2. Die Beschwerde ist auch begründet. Der mit der Beschwerde gerügte Verfahrensmangel der Verletzung der Aufklärungspflicht
liegt vor. Das LSG ist den in der mündlichen Verhandlung zu Protokoll gestellten Beweisanträgen der Klägerin zum Krankheitswert
der Fettschürze und zu der Notwendigkeit ihrer operativen Beseitigung ohne hinreichenden Grund iS des §
160 Abs
2 Nr
3 Halbs 2 iVm §
103 SGG nicht gefolgt. Die Anwendung der vom LSG allein herangezogenen Grundsätze zur mittelbaren Behandlung (BSGE 93, 252 = SozR 4-2500 § 27 Nr 3; BSGE 100, 119 = SozR 4-2500 § 27 Nr 14), die nach Ansicht des LSG keinen Behandlungsanspruch begründen, beruhte in tatsächlicher Hinsicht
auf der Annahme, die Fettschürze sei für sich ein gesunder Körperteil und eine operative Reduktion sei mittelbare Behandlung,
die §
27 Abs
1 Satz 1
SGB V nur ausnahmsweise für Eingriffe in intakte Organe gewähre. Es fehlt indes an Feststellungen des LSG, die diese Sichtweise
im Tatsächlichen untermauern. Es hat weder Feststellungen zu (fehlenden) Funktionsbeeinträchtigungen noch zur (fehlenden)
entstellenden Wirkung getroffen, obwohl es nach der zitierten höchstrichterlichen Rechtsprechung davon ausgeht, dass Fehlfunktionen
oder Entstellungen einen unmittelbar behandlungsbedürftigen Krankheitszustand begründen (stRspr, BSGE 93, 252 = SozR 4-2500 § 27 Nr 3 RdNr 9 mwN; vgl zuletzt BSG Urteil vom 28.9.2010 - B 1 KR 5/10 R - RdNr 11 ff, zur Veröffentlichung in SozR 4-2500 § 27 Nr 20 vorgesehen). Demgegenüber zielen die Beweisanträge der Klägerin
gerade darauf ab, festzustellen, dass die Fettschürze als solche krankhaft und behandlungsbedürftig ist.
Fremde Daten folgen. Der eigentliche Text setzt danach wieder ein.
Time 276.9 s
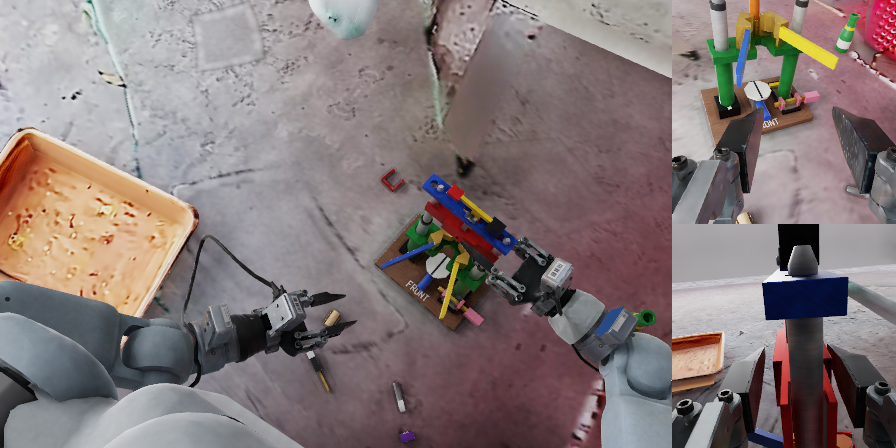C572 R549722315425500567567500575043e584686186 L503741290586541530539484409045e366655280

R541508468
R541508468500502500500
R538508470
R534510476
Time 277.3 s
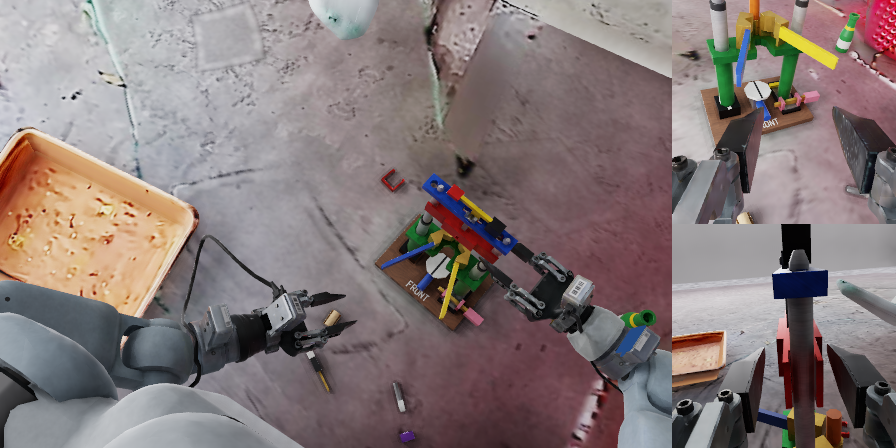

Danach hat das LSG
eine weitere Beweiserhebung ohne objektiv ausreichenden Grund unterlassen.
3. Nach §
160a Abs
5 SGG kann das BSG in dem Beschluss über die Nichtzulassungsbeschwerde das angefochtene Urteil aufheben und die Sache zur erneuten
Verhandlung und Entscheidung an das LSG zurückverweisen, wenn die Voraussetzungen des §
160 Abs
2 Nr
3 SGG vorliegen, was - wie ausgeführt - hier der Fall ist. Der Senat macht von dieser Möglichkeit Gebrauch. Dem steht nicht entgegen,
dass sich die Klägerin auch auf die grundsätzliche Bedeutung der Rechtssache beruft (§
160 Abs
2 Nr
1 SGG). Allerdings wäre es aus Gründen der Prozessökonomie und der Gewährung effektiven Rechtsschutzes geboten, eine Sache trotz
voraussichtlicher Zurückverweisung im Revisionsverfahren zu entscheiden und deshalb die Revision zuzulassen, wenn vom Revisionsverfahren
die Klärung grundsätzlicher Fragen zu erwarten wäre, die sich auf die anschließend - nach Zurückverweisung - vorzunehmende
Beweiserhebung auswirkt (Abgrenzung zu BSG Beschluss vom 23.5.2006 - B 13 RJ 253/05 B - mwN).
Die von der Klägerin zusätzlich aufgeworfene Frage, ob die Grundsätze der mittelbaren Behandlung in jedem Fall eingreifen,
wenn eine Operation Nebenerkrankungen beseitigt, lässt unter Berücksichtigung der Rechtsprechung des Senats (vgl BSG SozR
4-2500 § 27 Nr 18 und Urteil vom 28.9.2010 - B 1 KR 5/10 R - zur Veröffentlichung vorgesehen in SozR 4-2500 § 27 Nr 20) indessen keinen zusätzlichen Klärungsbedarf erkennen.
4. Die Entscheidung über die Kosten des Beschwerdeverfahrens bleibt der Entscheidung des LSG vorbehalten.